Tenía la oportunidad de decir a los manifestantes: “Todavía no sabemos
cuáles puedan ser las ventajas y las desventajas de esas zonas de reserva
campesina, pero esta es una excelente oportunidad de poner a prueba un proyecto
piloto con inversión pública, presencia del Estado y vigilancia de los medios y
de la comunidad internacional, para que no se diga que estas decisiones sólo
las podemos tomar de acuerdo con las guerrillas y después de largas discusiones
con ellas. En breve tiempo podremos ver si es verdad, como dicen sus
adversarios, que se pueden convertir en focos de conflicto, o si, como dicen
sus defensores, permiten el desarrollo de una economía comunitaria que por fin
ayude a los campesinos a salir del aislamiento y de la miseria, y los incorpore
a la sociedad y a la modernidad”.
A lo mejor esa decisión permitiría trabajar conjuntamente con los
campesinos en crear un laboratorio de solución de conflictos donde es más
importante: a nivel local. Porque tal vez tanto el Gobierno como la guerrilla
se equivocan pensando que la paz se puede construir primero en papeles en una
mesa y después trasladarla mecánicamente a las provincias.
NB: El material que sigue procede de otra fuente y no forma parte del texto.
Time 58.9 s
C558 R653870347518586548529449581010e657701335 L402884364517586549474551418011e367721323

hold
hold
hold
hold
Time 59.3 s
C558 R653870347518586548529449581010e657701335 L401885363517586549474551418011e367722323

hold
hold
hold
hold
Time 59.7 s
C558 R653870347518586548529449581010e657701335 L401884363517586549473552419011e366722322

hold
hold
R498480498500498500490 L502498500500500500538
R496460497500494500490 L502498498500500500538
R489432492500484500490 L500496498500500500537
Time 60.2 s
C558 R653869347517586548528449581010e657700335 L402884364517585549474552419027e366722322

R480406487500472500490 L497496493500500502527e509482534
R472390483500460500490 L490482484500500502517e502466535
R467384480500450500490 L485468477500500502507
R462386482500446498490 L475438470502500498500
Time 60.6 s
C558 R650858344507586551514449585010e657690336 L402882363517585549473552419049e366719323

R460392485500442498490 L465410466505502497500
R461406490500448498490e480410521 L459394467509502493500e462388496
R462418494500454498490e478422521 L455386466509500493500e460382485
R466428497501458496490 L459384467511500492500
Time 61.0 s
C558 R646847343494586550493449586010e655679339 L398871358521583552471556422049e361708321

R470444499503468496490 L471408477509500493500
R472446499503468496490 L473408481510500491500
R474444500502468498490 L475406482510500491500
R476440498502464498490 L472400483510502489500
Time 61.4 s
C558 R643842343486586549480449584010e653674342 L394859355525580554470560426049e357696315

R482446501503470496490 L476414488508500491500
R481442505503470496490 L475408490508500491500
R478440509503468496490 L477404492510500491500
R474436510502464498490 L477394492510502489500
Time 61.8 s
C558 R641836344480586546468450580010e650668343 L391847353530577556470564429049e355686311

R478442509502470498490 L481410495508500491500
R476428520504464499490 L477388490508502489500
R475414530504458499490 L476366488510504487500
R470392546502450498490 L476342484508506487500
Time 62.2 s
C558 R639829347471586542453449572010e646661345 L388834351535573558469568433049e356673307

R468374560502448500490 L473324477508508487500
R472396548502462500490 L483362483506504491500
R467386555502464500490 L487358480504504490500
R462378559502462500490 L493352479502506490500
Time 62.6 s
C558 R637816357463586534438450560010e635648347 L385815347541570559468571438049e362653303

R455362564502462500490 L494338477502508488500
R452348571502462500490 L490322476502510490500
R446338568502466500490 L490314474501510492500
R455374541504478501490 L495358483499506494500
La paz se construye con la comunidad, allí donde están los problemas:
la necesidad de una economía familiar, la necesidad de una agricultura
integrada a los desafíos de la época, la necesidad de un modelo de seguridad
del que formen parte la confianza ciudadana, la opinión de las personas y las
oportunidades reales de progreso.
Es, por supuesto, urgente que las armas se silencien y que este
maligno conflicto de 50 años, nacido de la arrogancia del poder y del desamparo
de las comunidades, un conflicto que se ha ido degradando y envileciendo por la
dinámica normal de una guerra bárbara y eterna, termine por fin, para sosiego
de los humildes hogares campesinos que lo padecen, de las jóvenes generaciones
que son inmoladas en él, y para que puedan arrancar la modernización y la
prosperidad del país.
Santos no debería desconfiar tanto de sus propias decisiones. Está
dialogando en La Habana con los insurgentes, pero teme que sus críticos desde
el guerrerismo lo acusen de ser débil, por hacerles concesiones a unos
campesinos que es evidente que han padecido no sólo la guerra, sino el modo
insensible y arrogante como se gobernó el país por todo un siglo.
Debería no poner a depender todo de la negociación. Aquí muchos saben
que si el Estado, por su propia iniciativa, hubiera tomado la decisión de
modernizar el campo y de abrirles un horizonte de justicia a millones de seres
humildes en toda la geografía nacional, no tendría que estar pactando ahora
cosas tan elementales con unos ejércitos insurgentes.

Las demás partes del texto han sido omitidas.